Moreira retrocedió a tomar distancia y acometió de nuevo, más sereno y con
más recato, comprendiendo que el enemigo era duro.
Esta vez el choque fue desgraciado para el resero.
Moreira le dio un hachazo en la cabeza y, envolviendo en un movimiento rápido
y hábil la daga de su adversario con el poncho, se la arrancó de la mano
con admirable facilidad.
El resero quedó estático y desarmado a merced de su adversario, pero mayor
fue su asombro al ver que Moreira guardaba en el tirador su daga, y ofreciéndole
la suya con un ademán bondadoso le dijo:
-Ahí la tiene, amigo; usted se empeñó, y no ha sido culpa mía. Yo no mato
sino a las partidas.
-¿Y quién es usted, paisano? -preguntó el gaucho en el colmo del asombro.
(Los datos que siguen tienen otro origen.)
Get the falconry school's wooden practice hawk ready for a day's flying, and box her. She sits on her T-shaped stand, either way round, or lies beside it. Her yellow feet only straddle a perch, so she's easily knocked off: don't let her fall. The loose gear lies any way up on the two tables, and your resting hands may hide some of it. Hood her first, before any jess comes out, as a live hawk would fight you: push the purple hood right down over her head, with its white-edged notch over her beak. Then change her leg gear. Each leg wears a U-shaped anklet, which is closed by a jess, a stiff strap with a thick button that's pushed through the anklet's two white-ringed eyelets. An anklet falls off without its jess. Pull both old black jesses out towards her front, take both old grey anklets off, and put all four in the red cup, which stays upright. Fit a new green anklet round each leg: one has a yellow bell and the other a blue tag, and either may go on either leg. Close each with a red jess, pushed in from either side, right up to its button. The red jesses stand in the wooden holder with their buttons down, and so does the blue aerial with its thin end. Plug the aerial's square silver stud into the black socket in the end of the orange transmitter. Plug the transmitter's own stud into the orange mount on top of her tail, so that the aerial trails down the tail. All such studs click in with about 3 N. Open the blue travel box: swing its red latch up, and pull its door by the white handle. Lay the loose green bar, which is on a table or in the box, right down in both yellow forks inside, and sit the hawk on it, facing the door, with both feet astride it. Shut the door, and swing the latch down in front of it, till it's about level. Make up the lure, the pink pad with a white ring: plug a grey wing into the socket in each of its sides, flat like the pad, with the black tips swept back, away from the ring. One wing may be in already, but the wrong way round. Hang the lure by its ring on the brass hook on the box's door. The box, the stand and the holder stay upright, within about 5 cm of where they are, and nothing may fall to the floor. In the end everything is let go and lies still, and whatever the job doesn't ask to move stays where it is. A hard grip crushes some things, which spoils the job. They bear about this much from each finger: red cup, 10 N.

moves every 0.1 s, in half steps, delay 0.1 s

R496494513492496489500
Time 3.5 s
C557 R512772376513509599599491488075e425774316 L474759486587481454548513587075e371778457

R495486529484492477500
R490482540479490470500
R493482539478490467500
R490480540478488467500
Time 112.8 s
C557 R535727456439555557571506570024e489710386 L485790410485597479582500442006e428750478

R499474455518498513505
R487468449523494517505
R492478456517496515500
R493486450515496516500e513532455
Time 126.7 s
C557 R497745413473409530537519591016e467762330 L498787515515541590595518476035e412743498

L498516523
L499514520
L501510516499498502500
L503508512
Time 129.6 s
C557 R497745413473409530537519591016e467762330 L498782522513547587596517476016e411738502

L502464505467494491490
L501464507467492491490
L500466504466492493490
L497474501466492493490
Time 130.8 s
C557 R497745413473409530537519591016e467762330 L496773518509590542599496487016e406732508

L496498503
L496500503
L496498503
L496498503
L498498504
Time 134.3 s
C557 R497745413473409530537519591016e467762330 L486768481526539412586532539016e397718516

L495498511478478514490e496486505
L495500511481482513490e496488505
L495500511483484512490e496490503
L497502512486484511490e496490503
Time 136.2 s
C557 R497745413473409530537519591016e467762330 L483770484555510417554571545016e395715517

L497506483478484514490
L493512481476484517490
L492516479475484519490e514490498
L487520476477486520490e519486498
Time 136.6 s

-Yo soy Juan Moreira -replicó éste lleno de soberbia-, y puede usted mandar
con confianza.
En seguida se acercó a su overo bayo, sobre el cual montó tranquilamente,
y sin volver la cara ni dirigir la palabra a los asombrados paisanos, se
alejó al tranco de su caballo.
-¡Dios le ayude, amigo! -le gritó entonces el resero-. Dios le ayude, porque
es usted un hombre de corazón.
Y se perdió también en las vueltas del camino, arreando sus animalitos.